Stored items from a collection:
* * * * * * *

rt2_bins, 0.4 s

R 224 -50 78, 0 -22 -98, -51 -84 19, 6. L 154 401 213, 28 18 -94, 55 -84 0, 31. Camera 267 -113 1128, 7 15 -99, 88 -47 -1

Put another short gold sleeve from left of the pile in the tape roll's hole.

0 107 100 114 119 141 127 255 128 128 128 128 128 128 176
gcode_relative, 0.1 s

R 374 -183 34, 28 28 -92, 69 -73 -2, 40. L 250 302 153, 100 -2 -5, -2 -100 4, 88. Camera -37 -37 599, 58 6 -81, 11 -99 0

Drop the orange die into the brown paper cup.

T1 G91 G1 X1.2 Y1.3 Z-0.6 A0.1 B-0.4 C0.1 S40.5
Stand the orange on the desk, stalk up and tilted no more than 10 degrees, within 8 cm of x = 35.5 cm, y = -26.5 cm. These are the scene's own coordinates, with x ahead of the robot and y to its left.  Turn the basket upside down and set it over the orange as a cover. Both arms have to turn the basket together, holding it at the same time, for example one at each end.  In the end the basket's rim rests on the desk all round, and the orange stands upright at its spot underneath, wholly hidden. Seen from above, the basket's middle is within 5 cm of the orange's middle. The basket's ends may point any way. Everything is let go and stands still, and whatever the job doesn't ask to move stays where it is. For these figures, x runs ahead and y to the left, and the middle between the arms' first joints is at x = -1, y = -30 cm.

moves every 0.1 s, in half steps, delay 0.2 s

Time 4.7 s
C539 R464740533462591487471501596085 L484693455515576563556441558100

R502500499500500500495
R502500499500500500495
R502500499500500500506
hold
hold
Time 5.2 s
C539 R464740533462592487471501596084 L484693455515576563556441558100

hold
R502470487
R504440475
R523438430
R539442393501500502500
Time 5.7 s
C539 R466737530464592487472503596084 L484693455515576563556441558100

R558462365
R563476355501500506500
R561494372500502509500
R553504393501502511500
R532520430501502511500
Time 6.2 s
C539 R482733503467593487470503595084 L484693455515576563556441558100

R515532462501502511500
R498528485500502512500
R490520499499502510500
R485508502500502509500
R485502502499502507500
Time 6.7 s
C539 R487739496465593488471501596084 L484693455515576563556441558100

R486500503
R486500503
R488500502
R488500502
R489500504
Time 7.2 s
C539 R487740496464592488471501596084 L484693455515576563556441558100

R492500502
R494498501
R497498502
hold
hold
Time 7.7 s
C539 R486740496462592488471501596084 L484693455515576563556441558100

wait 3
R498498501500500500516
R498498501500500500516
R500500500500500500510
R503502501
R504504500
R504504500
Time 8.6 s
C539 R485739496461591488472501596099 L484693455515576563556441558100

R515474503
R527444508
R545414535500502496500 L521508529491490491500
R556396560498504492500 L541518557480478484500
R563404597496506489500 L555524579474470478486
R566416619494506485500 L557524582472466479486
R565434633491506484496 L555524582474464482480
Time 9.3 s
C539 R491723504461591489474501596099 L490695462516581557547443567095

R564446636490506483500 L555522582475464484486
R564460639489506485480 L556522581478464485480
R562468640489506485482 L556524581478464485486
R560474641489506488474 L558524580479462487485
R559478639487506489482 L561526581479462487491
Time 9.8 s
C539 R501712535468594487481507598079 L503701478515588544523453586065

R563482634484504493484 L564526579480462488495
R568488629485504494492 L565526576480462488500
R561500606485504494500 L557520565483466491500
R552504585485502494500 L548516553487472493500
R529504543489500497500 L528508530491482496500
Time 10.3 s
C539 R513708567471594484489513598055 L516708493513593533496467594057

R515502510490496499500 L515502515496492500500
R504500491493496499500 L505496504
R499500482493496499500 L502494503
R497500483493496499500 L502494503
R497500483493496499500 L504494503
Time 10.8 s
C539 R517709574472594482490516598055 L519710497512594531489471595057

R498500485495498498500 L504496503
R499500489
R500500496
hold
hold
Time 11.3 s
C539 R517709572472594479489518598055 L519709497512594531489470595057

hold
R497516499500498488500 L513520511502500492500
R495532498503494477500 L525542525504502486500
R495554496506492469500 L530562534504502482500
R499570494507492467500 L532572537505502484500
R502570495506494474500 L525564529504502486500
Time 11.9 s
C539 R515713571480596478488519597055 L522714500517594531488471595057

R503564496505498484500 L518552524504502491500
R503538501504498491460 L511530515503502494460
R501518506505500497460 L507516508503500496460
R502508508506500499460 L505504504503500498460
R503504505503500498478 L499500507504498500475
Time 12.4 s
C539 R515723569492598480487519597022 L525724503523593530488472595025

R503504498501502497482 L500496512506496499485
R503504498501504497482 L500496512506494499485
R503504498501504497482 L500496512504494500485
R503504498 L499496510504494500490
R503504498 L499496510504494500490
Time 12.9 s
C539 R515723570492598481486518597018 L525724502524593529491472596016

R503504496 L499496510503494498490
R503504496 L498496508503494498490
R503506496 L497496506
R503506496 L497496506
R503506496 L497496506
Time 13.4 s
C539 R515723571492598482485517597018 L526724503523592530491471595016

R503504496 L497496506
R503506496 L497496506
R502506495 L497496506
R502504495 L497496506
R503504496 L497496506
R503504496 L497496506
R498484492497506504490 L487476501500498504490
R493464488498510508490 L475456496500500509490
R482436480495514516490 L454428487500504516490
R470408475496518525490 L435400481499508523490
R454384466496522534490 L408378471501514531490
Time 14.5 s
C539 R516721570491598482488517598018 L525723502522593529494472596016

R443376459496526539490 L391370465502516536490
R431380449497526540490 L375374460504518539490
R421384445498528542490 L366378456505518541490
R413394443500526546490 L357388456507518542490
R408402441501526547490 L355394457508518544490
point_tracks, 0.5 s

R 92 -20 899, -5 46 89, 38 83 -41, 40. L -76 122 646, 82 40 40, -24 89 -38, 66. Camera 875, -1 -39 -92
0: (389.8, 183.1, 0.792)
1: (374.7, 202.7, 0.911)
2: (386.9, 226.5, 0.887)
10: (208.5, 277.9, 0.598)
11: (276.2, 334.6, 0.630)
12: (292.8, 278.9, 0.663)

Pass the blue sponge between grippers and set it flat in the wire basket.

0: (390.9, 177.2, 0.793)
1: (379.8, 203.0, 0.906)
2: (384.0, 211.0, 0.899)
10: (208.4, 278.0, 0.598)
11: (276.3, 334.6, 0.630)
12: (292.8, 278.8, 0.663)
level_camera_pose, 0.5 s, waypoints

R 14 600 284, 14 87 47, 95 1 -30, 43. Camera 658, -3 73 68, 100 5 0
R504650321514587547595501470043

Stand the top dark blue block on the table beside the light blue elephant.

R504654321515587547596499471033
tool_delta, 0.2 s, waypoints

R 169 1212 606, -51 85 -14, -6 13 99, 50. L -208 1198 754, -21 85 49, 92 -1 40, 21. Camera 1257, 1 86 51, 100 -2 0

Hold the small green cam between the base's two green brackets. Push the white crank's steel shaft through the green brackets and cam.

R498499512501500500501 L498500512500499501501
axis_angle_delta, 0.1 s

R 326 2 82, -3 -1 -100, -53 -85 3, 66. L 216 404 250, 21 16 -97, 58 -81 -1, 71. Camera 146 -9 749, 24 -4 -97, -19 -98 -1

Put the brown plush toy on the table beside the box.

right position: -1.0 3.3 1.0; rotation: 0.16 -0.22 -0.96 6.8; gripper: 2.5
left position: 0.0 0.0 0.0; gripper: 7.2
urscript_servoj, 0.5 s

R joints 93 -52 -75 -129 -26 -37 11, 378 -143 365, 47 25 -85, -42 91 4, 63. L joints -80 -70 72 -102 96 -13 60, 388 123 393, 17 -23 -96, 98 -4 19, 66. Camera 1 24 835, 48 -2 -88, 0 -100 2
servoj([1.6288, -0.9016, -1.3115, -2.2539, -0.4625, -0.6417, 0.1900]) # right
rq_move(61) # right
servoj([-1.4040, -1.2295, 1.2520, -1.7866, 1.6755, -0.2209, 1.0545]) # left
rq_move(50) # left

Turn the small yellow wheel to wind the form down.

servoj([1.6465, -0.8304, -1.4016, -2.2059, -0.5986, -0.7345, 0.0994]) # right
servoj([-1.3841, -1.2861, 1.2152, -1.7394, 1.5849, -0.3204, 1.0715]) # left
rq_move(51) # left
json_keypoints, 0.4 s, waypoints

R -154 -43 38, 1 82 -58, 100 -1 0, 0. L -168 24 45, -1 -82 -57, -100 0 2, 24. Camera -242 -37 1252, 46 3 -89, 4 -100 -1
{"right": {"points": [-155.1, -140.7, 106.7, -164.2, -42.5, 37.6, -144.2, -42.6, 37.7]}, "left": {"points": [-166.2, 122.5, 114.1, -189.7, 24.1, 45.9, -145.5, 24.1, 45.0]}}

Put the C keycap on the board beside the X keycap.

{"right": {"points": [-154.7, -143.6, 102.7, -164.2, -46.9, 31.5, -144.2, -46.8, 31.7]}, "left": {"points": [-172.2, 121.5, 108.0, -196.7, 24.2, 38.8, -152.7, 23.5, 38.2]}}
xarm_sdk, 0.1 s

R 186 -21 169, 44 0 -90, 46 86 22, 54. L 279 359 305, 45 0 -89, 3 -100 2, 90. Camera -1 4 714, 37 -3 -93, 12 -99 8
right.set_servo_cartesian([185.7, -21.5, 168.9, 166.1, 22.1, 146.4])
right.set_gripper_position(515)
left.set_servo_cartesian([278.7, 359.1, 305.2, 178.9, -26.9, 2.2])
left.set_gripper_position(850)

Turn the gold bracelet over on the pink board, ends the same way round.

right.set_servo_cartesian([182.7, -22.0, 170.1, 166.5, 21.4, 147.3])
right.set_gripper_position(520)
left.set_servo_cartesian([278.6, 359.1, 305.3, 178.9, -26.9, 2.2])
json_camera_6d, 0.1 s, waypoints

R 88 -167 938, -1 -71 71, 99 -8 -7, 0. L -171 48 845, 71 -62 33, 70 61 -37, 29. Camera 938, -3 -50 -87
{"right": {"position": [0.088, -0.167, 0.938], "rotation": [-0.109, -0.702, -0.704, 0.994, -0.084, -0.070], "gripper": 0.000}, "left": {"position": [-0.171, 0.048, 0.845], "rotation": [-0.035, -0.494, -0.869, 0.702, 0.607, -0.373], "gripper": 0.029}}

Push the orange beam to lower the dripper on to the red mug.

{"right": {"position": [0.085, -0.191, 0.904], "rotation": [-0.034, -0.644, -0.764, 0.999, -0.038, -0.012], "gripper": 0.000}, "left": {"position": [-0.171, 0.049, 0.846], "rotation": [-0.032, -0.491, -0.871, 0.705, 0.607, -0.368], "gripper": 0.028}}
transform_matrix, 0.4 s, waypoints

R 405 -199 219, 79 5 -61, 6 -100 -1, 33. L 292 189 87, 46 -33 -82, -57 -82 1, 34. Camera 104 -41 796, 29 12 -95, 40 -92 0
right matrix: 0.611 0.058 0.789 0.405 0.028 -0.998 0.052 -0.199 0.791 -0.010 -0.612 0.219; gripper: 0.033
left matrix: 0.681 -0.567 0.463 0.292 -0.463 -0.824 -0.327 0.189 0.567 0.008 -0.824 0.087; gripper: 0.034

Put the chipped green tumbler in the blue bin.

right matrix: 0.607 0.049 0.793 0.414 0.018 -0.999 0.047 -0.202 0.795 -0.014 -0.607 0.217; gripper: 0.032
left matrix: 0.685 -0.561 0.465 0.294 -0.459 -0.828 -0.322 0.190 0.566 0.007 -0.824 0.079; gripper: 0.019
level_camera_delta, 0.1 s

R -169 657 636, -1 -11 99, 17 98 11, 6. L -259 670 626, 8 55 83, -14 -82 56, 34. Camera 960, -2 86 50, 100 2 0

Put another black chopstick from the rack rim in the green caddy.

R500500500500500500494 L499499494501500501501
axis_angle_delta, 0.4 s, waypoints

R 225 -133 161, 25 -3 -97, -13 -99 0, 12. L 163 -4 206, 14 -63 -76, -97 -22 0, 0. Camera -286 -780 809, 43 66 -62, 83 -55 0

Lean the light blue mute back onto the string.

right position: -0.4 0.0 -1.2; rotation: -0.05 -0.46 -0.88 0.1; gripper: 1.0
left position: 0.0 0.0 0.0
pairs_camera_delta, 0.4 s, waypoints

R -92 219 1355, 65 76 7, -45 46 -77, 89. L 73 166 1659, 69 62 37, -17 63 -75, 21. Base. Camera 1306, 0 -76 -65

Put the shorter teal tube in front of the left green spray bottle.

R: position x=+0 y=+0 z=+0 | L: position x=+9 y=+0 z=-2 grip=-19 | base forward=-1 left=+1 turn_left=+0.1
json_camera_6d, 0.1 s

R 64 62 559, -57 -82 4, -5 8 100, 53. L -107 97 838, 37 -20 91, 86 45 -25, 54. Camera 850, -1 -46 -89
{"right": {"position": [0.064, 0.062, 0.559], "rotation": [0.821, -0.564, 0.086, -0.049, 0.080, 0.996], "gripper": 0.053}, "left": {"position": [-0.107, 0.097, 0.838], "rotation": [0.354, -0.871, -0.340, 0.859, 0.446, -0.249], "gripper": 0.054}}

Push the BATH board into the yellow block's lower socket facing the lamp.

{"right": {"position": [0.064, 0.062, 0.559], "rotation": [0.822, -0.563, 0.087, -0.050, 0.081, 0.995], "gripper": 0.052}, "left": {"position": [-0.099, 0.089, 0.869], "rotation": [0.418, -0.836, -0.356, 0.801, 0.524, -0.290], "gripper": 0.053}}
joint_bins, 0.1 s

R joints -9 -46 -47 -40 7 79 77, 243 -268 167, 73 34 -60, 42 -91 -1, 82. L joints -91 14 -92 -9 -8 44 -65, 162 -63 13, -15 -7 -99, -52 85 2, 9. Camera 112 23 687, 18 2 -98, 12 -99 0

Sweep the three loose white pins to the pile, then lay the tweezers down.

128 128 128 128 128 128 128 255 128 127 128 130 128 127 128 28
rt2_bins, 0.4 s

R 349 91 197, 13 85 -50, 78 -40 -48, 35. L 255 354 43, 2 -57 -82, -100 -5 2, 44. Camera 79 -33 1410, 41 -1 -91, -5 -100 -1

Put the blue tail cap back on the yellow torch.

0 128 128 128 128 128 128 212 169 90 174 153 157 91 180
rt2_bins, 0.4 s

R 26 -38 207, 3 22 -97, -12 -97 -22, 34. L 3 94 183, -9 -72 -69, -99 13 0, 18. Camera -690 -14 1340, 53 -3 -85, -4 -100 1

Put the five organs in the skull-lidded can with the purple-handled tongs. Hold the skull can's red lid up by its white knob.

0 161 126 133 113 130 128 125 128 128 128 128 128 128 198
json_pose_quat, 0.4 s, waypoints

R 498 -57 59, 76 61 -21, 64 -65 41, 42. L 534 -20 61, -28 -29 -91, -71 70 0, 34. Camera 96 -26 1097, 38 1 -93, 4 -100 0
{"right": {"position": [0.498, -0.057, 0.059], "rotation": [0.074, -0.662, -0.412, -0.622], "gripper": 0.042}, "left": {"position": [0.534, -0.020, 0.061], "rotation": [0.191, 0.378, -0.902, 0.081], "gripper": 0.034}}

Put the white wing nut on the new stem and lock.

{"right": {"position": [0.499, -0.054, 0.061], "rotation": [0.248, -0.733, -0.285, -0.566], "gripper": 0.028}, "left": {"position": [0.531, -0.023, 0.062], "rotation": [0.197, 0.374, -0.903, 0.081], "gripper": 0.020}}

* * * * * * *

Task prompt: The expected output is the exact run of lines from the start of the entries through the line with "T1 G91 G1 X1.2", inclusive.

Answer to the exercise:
rt2_bins, 0.4 s

R 224 -50 78, 0 -22 -98, -51 -84 19, 6. L 154 401 213, 28 18 -94, 55 -84 0, 31. Camera 267 -113 1128, 7 15 -99, 88 -47 -1

Put another short gold sleeve from left of the pile in the tape roll's hole.

0 107 100 114 119 141 127 255 128 128 128 128 128 128 176
gcode_relative, 0.1 s

R 374 -183 34, 28 28 -92, 69 -73 -2, 40. L 250 302 153, 100 -2 -5, -2 -100 4, 88. Camera -37 -37 599, 58 6 -81, 11 -99 0

Drop the orange die into the brown paper cup.

T1 G91 G1 X1.2 Y1.3 Z-0.6 A0.1 B-0.4 C0.1 S40.5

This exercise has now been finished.